PorJai HamidJai Hamid
Tempo de leitura: 3 minutos
As ações da Nokia disparam 21% após a Nvidia investir US$ 1 bilhão por uma participação de 2,9% na empresa
  • As ações da Nokia subiram 21% depois que a Nvidia comprou uma participação de 2,9% por US$ 1 bilhão.
  • Nokia e Nvidia trabalharão juntas em redes 6G e infraestrutura de telecomunicações baseada em inteligência artificial.
  • A Nvidia está transferindo a produção de GPUs para os EUA e promovendo seus chips Blackwell em Washington.

As ações da Nokia dispararam na terça-feira, subindo 21% depois que a empresa anunciou que a Nvidia está investindo US$ 1 bilhão por uma participação de 2,9%.

A fabricante finlandesa de equipamentos de telecomunicações emitirá mais de 166 milhões de novas ações para concretizar o negócio, e cada centavo será destinado a projetos de IA e corporativos. As ações da Nokia chegaram a subir 26% quando a notícia foi divulgada.

Essa mudança não se trata apenas de cash; trata-se também do controle do futuro das redes móveis. Como parte do acordo, a Nokia e a Nvidia concordaram em trabalhar juntas no 6G.

A Nokia também adaptará seu software 5G e 6G para funcionar nos chips da Nvidia, e ambas as empresas planejam construir novos sistemas de rede para infraestrutura de IA. A Nvidia poderá até mesmo integrar a tecnologia da Nokia em seus próprios sistemas de IA futuros.

Nokia se une à Nvidia para impulsionar redes 6G e de IA

A Nokia percorreu um longo caminho desde os antigos celulares de flip. Hoje em dia, ela fornece hardware 5G para as principais operadoras de telecomunicações.

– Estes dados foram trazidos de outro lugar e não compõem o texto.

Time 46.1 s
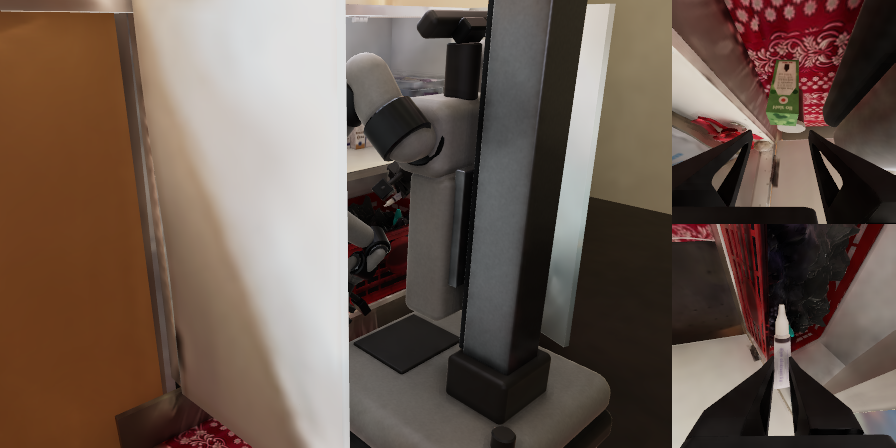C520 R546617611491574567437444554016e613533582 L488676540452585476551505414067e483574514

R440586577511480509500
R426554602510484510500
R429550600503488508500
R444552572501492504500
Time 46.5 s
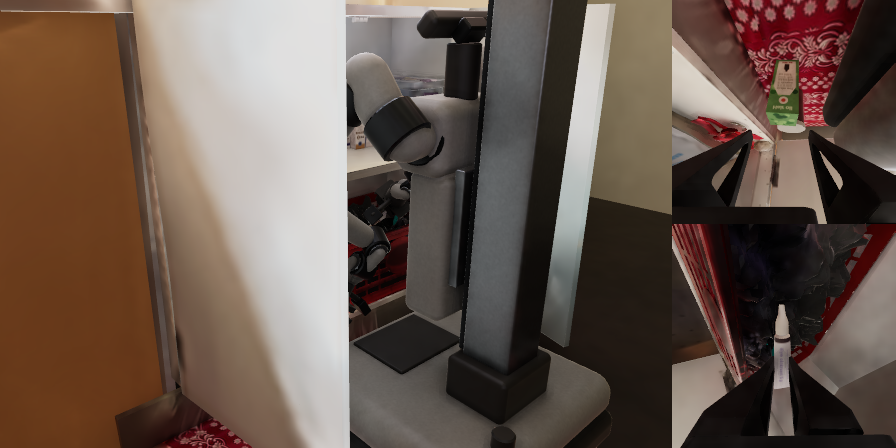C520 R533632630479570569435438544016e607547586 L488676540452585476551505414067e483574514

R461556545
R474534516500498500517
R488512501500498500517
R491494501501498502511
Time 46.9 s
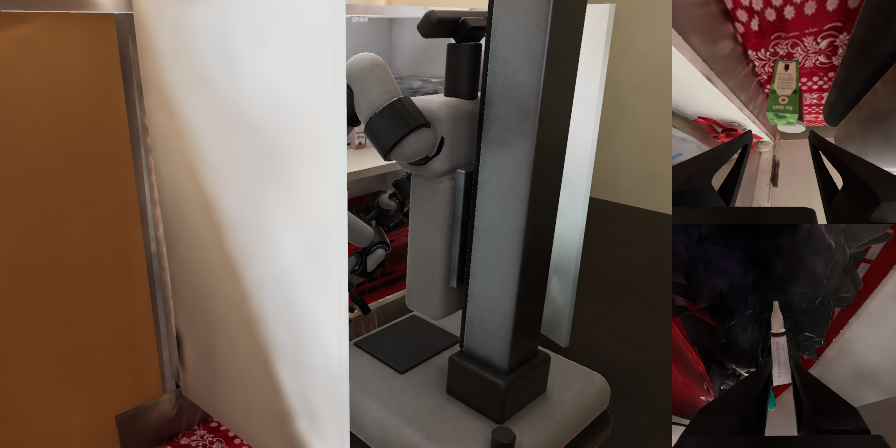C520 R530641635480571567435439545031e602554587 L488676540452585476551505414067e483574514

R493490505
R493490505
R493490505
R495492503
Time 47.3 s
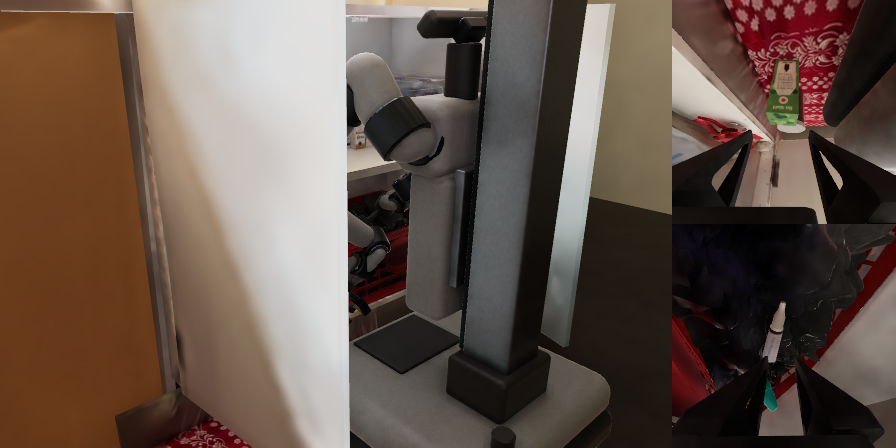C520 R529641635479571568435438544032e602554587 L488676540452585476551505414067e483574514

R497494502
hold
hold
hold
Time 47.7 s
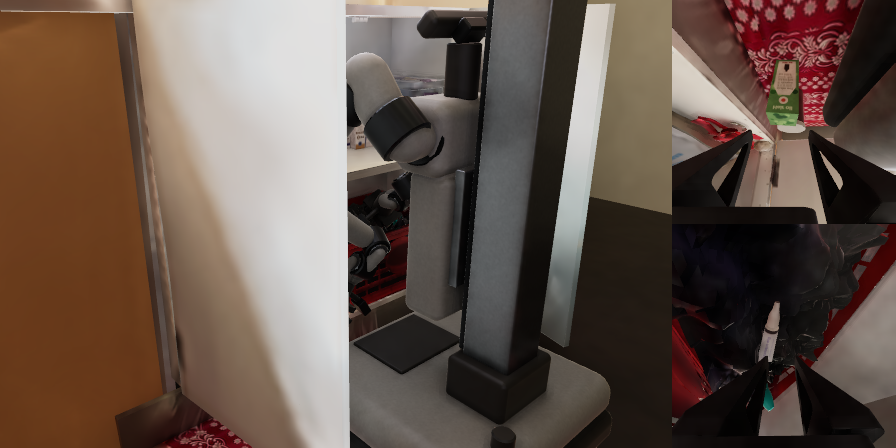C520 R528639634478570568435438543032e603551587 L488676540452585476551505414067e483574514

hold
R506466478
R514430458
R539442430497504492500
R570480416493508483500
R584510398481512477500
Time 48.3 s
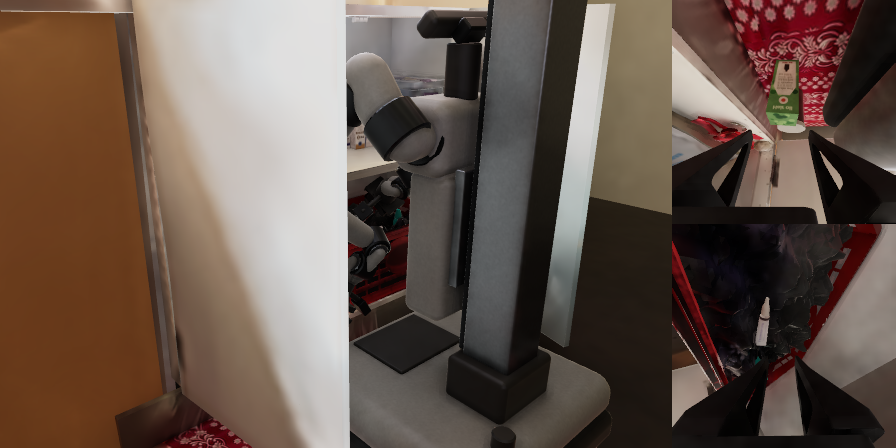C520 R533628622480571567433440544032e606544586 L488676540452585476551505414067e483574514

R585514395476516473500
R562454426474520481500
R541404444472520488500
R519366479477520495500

Com essa parceria com a Nvidia, a Nokia agora mira a era do 6G com inteligência artificial. A empresa afirmou que o acordo ajudará a modernizar sua infraestrutura de software, enquanto a Nvidia poderá incluir equipamentos da Nokia em futuras construções de data centers.

Espera-se que ambas as empresas aprofundem essa parceria durante o evento para desenvolvedores da Nvidia em Washington, DC, onde o CEO Jensen Huang já tem uma apresentação agendada para uma plateia lotada de legisladores e autoridades americanas.

A escolha dessa localização faz parte da estratégia agressiva da Nvidia para se manter firmemente no centro da estratégia tecnológica dos EUA.

A Nvidia tem feito grandes investimentos ultimamente. Em setembro, investiu US$ 5 bilhões na Intel, sua antiga rival. Também prometeu US$ 100 bilhões para a OpenAI e investiu US$ 500 milhões na Wayve, uma startup de direção autônoma, e US$ 667 milhões na Nscale, uma empresa de computação em nuvem no Reino Unido.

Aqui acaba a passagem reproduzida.